Accent Translators in the Oval Office
In a revealing moment in 2025, the U.S. President reportedly used an accent translator—a tool or interpreter that modifies spoken English to an American accent—during press interactions, allegedly in scenarios where strong foreign accents made comprehension for the President difficult. Mercifully the executive orders of 2025 focused on language (making English the official language) but did not mandate or mention translators whose sole role is to render English in an American accent
In 2025 itself the President Trump complimented the UK Prime Minister on his accent. He said ““What a beautiful accent. I would have been president 20 years ago if I had that accent.” The remark was met with laughter from the audience and appears in multiple official transcripts, including the official White House transcript released by the Office of Communications.
This was not just about linguistics—it was a projection of cultural hierarchy. It showed how language, tone, and delivery are still used to mark who belongs in the room and who must be ‘interpreted.’

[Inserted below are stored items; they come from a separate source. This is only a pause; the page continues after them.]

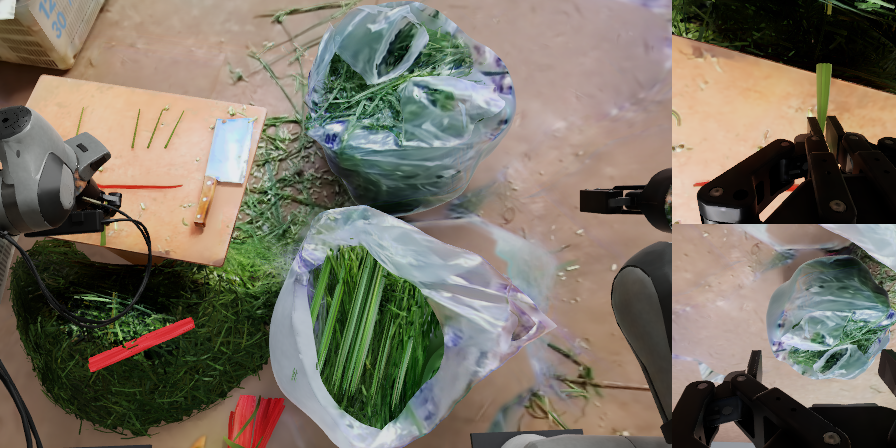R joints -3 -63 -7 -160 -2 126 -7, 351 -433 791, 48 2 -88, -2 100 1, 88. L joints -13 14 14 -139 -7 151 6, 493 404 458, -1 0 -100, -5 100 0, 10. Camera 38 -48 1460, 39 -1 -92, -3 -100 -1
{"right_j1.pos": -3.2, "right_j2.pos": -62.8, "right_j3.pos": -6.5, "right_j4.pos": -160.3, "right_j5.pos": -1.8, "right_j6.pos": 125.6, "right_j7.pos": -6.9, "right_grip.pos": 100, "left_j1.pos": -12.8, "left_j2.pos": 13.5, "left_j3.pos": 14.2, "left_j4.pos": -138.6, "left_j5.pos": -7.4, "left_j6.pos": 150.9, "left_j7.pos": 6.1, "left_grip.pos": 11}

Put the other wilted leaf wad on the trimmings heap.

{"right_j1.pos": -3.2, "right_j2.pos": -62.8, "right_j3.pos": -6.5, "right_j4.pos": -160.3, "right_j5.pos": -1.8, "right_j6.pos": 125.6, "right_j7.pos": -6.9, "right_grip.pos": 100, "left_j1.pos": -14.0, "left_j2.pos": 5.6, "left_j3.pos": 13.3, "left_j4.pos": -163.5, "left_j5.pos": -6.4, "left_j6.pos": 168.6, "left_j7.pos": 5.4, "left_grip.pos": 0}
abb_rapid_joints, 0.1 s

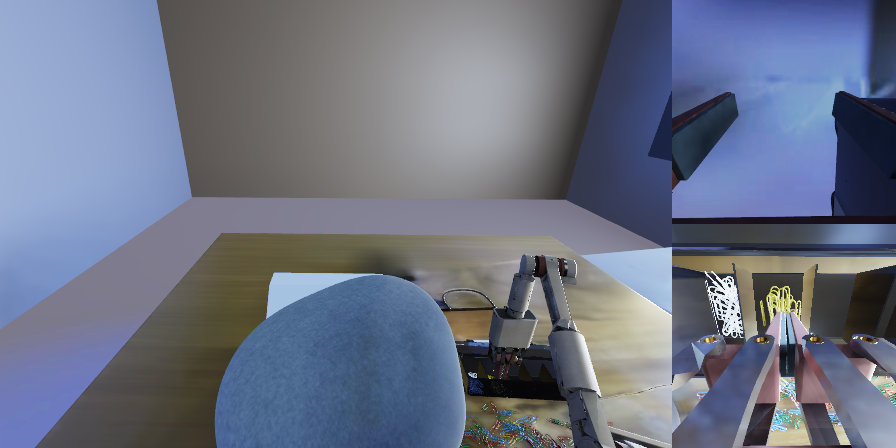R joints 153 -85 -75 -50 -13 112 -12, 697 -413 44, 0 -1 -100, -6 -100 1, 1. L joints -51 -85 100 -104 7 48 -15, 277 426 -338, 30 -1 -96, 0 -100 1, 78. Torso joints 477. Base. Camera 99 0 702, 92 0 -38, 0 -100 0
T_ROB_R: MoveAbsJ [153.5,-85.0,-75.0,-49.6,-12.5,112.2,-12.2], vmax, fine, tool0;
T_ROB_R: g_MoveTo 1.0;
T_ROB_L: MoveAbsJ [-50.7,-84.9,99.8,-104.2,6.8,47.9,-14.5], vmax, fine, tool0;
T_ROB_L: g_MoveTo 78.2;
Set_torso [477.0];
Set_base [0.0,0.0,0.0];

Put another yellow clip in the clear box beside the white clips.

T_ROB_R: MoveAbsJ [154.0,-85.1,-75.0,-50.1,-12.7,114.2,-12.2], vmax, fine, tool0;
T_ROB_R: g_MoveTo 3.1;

Modern-Day Sanctions: Economic Bullying in a Globalised World
The colonial playbook may be gone, but its tactics live on in economic coercion. In August 2025, the United States imposed a 25% tariff on Indian goods— and a week later an additional 25% as a punishment for India’s continued oil trade with Russia. This, despite the fact that the USA and Europe themselves have not stopped business with Russia, with the U.S. importing $17.5 billion worth of goods like palladium, uranium, and fertilizers from Russia in 2024. India’s Ministry of Commerce issued a detailed press release rebutting the move, pointing to the blatant double standards and emphasizing that India’s oil imports are driven by market factors to ensure energy security for its 1.4 billion people.
This is not just economic policy—it’s a slur in tariff form. Another version of the old refrain: “You bloody Indian.” A reminder that rules-based order often means “rules for you, exceptions for us.”
Conclusion: Tech Without Justice Is Just Another Empire
The West’s technological success has been built significantly on Indian intellectual capital—developers coding applications, engineers testing systems, researchers training AI models. Yet when discussions turn to acknowledgment, collaboration as equals, or fair representation, the conversation often becomes evasive. This isn’t about harboring grievances or playing victim; it’s about demanding historical honesty and contemporary fairness.
India stands as the sole ancient civilization that remains vibrantly alive—not preserved in archaeological sites or museum displays, but actively shaping the future through cutting-edge technology, space exploration, digital innovation, and democratic governance. This living legacy commands respect not merely when it serves others’ interests, but especially when it challenges comfortable assumptions. Because if there’s anything more formidable than artificial intelligence, it’s dignity rooted in millennia of contribution and continuity.